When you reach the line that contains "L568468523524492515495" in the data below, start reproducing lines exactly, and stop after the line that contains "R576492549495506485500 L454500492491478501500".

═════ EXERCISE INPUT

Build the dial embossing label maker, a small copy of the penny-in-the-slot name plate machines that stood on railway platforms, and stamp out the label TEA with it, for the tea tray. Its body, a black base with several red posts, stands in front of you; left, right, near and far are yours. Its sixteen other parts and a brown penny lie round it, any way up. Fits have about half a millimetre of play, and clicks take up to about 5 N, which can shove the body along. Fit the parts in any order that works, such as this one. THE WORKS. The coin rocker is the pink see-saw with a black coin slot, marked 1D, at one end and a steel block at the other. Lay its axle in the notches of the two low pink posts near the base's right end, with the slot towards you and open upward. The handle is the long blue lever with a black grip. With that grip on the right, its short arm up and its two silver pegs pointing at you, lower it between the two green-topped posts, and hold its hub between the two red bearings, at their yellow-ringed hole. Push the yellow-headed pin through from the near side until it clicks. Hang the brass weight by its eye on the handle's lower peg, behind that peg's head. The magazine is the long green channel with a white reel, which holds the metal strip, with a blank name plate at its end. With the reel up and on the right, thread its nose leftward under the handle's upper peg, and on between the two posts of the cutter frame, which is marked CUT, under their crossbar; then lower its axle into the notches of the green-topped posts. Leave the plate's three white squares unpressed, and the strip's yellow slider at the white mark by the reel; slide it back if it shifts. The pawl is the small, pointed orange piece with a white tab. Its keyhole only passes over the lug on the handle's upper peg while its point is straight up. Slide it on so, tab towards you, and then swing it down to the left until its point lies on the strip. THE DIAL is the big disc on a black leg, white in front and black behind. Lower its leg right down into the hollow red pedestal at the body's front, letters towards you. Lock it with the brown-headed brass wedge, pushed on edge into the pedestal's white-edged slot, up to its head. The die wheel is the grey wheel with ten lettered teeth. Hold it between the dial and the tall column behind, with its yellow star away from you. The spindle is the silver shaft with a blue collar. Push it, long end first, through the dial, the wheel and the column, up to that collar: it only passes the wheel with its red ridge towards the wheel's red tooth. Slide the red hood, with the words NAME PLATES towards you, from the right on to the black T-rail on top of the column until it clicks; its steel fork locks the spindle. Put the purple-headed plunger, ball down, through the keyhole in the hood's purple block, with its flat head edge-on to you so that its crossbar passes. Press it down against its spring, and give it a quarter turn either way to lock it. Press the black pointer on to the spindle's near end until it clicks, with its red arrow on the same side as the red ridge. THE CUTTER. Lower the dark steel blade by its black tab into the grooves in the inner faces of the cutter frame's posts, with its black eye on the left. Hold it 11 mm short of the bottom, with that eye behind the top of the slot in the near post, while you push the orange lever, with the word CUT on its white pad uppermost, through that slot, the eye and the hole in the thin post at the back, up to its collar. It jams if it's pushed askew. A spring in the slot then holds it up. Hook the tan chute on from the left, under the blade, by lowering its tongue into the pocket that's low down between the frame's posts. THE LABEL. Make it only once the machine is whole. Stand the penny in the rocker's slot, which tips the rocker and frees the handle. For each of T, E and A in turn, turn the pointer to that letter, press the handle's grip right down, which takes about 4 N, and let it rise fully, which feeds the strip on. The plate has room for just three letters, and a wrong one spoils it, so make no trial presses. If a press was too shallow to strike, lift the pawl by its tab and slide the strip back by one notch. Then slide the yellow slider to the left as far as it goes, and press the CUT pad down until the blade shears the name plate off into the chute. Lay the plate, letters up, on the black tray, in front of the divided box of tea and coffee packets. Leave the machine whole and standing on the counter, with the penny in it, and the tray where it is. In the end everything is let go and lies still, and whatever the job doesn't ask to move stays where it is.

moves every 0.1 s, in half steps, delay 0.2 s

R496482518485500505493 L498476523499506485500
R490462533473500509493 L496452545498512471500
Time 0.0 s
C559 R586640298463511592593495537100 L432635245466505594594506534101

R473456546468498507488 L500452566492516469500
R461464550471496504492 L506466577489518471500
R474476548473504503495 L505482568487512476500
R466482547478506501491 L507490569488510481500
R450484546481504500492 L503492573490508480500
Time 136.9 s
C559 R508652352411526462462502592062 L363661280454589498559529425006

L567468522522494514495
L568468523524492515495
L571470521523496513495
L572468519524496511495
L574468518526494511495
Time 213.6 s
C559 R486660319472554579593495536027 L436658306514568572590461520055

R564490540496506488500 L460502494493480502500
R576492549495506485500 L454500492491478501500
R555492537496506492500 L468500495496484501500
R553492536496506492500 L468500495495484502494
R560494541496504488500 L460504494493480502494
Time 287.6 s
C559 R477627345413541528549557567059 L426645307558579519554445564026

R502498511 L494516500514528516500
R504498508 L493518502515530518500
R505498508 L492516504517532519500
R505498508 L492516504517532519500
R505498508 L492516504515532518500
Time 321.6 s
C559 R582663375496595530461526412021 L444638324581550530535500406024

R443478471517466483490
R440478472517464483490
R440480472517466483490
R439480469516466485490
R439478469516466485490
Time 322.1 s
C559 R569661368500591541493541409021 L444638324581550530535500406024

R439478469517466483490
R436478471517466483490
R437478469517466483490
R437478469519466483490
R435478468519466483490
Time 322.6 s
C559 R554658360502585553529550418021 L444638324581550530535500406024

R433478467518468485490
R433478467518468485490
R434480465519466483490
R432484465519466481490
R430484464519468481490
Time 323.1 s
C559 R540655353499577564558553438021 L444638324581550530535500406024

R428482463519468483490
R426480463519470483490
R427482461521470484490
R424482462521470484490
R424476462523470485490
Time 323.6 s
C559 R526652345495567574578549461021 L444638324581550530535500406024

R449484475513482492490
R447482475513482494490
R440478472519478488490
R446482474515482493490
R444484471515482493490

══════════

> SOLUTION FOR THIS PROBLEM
L568468523524492515495
L571470521523496513495
L572468519524496511495
L574468518526494511495
Time 213.6 s
C559 R486660319472554579593495536027 L436658306514568572590461520055

R564490540496506488500 L460502494493480502500
R576492549495506485500 L454500492491478501500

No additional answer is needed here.